階段を降りるときにズキッとする、正座から立ち上がる瞬間に膝がひっかかる、朝一番に膝を伸ばそうとすると突っ張るように痛む——同じ「膝の痛み」でも、曲げたときに痛むのか、伸ばしたときに痛むのかによって、実は体の中で起きていることが違うと考えられています。家事や子育て、仕事の合間に膝をかばいながら過ごしている方も多いのではないでしょうか。この記事では、膝を「曲げると痛い」場合と「伸ばすと痛い」場合、それぞれで考えられることと、日常でできるセルフチェックのポイントを、柔道整復師の視点からご紹介します。
膝を曲げると痛い場合に考えられること
深くしゃがみ込む、正座をする、階段を降りるときなど、膝を大きく曲げる動作で痛みが出る場合、膝のお皿(膝蓋骨)の下や膝の裏側にある組織に負担がかかっている可能性があります。膝を曲げると、お皿の裏側と太ももの骨(大腿骨)がこすれ合うような動きが生まれるため、この部分の軟骨や周囲の組織に炎症が起きていると、曲げる動作のたびに痛みとして感じられることがあります。また、膝の内部にある半月板というクッションの役割をする組織に負担が集中しているケースもあると言われています。
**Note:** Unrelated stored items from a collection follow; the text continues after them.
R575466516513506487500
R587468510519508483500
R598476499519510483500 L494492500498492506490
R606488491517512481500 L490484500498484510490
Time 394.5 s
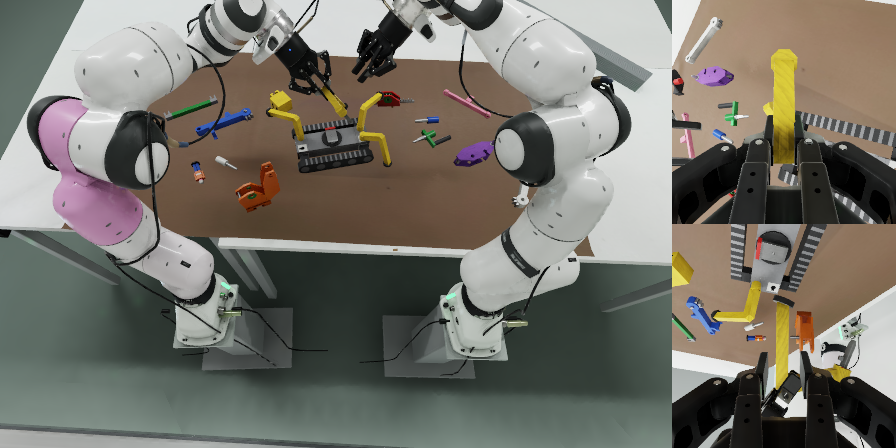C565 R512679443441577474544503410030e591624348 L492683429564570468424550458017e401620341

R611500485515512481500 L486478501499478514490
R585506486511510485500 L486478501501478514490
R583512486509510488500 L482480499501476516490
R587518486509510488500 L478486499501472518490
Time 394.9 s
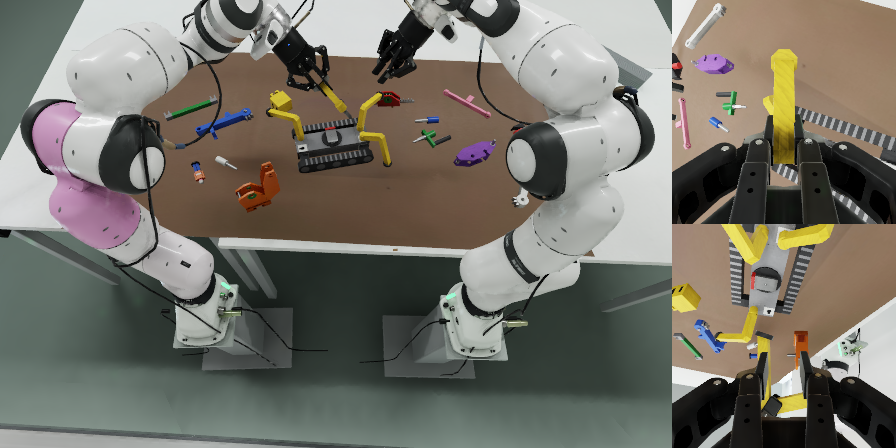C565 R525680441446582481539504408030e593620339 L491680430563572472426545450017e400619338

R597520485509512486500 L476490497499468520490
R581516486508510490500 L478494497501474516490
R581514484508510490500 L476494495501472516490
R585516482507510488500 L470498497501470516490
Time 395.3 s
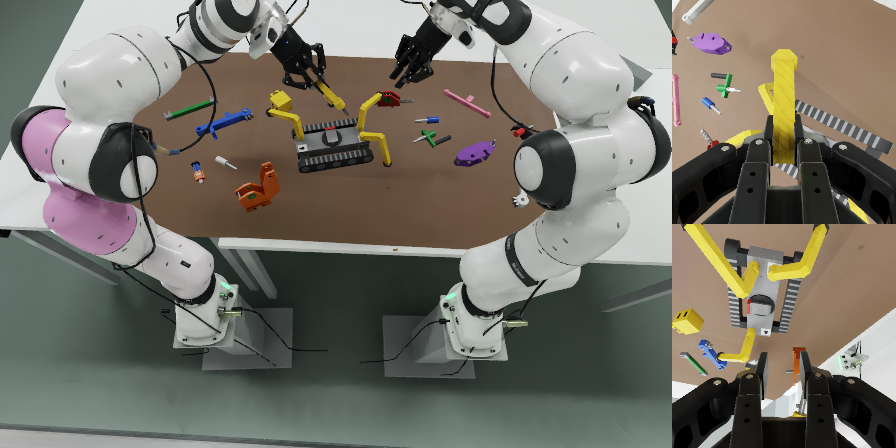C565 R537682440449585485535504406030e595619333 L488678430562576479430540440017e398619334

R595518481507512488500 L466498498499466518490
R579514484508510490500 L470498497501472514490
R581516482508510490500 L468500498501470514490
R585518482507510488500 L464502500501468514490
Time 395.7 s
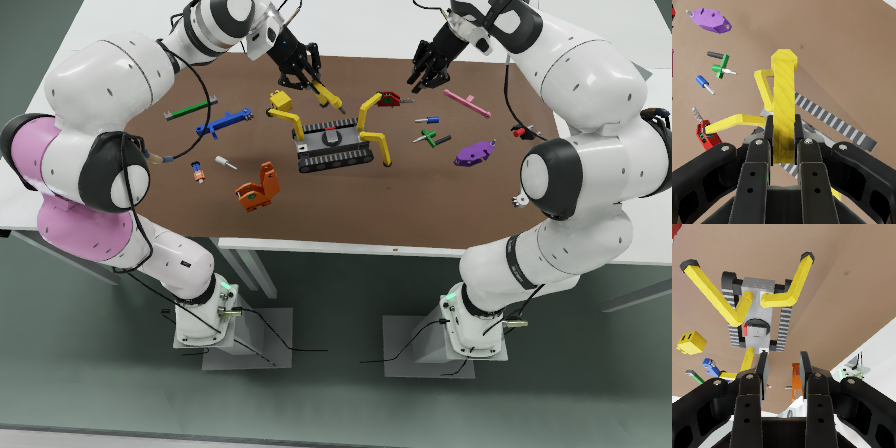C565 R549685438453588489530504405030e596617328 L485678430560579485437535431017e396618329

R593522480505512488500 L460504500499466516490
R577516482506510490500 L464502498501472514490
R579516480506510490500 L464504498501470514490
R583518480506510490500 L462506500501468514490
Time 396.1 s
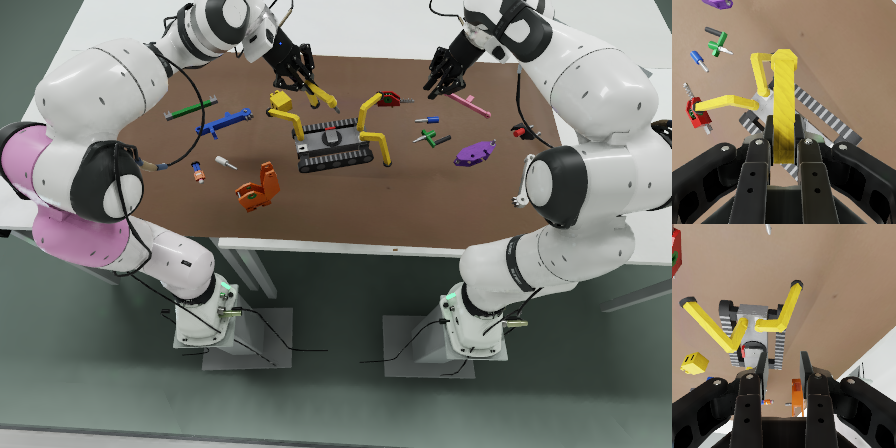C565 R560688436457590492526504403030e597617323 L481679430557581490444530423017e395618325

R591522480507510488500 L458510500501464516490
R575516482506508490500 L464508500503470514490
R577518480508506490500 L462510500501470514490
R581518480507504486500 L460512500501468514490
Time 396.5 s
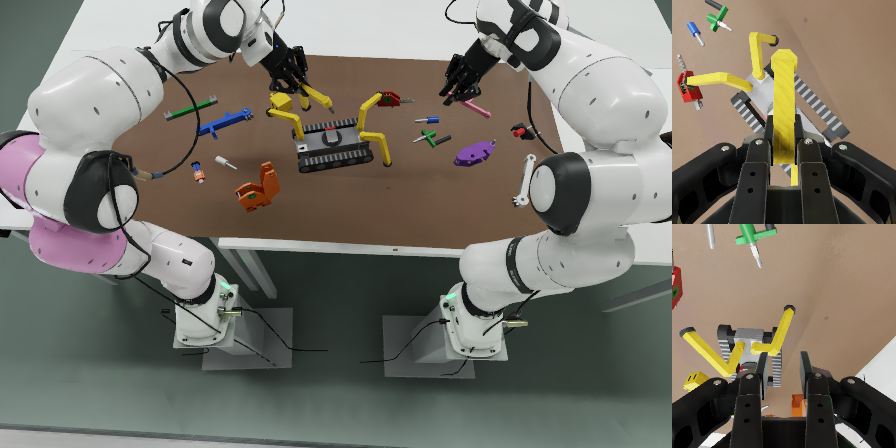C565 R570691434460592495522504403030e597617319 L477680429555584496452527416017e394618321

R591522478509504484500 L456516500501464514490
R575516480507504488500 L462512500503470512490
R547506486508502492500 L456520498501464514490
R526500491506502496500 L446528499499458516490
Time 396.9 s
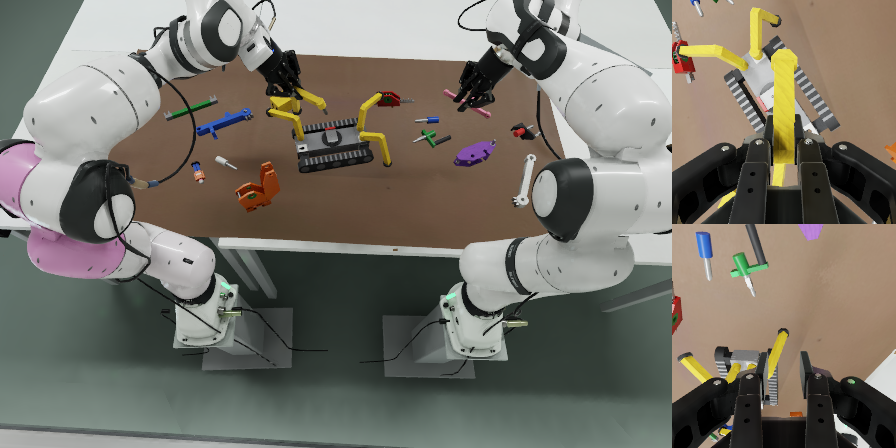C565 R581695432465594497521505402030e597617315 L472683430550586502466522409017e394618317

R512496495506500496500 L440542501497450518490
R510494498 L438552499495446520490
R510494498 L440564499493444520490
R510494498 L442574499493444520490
曲げる動作で痛みが強く出る方は、正座やあぐらを避け、無理に深く曲げないようにすることが大切です。
膝を伸ばすと痛い場合に考えられること
一方、膝をまっすぐ伸ばしきろうとしたときや、朝起きて最初の一歩で突っ張るような痛みを感じる場合は、膝の前側にある腱や、太ももの前の筋肉につながる部分に負担がかかっている可能性が考えられます。膝を伸ばす動作は、太ももの筋肉が強く働くタイミングでもあるため、その筋肉と骨をつなぐ腱に繰り返し負担が加わることで、炎症につながることがあると言われています。また、膝の中に水がたまっている(関節に水が溜まる状態)場合も、伸ばしきろうとしたときに突っ張るような痛みや違和感が出やすいとされています。
曲げる・伸ばす、痛みの出方で分かること
このように、痛みが出るタイミングによって負担がかかっている場所が異なると考えられているため、「いつ、どんな動きで、どのあたりが痛むか」を自分の言葉でメモしておくことは、今後の相談の際にとても役立ちます。特に注意していただきたいのが、膝の曲げ伸ばしそのものが以前より制限されている、つまり「可動域が狭くなっている」と感じる場合です。可動域の制限は、関節内部で何らかの変化が起きているサインの一つとされており、放置せずに早めに専門家へ相談することをおすすめします。ただし、痛みの原因を特定する診断や、レントゲン・MRIなどの画像検査、注射や手術の判断は医師(整形外科)の領域となりますので、気になる症状がある場合はまず医療機関での確認をおすすめします。
動作別セルフチェックのポイント
日常の中でできるセルフチェックとして、次のような点を確認してみてください。
- どの角度まで曲げると痛みが出るか(目安がわかると変化に気づきやすくなります)
- 痛みが片側の膝だけか、両膝ともに出るか
- 安静にしていても痛みが続くか、動いたときだけか
- 膝の熱っぽさや腫れぼったさを伴うか
これらは自己診断のためではなく、体の状態を客観的に把握し、専門家に相談する際に伝えやすくするためのものです。無理に動かして痛みを確かめようとするのは避けましょう。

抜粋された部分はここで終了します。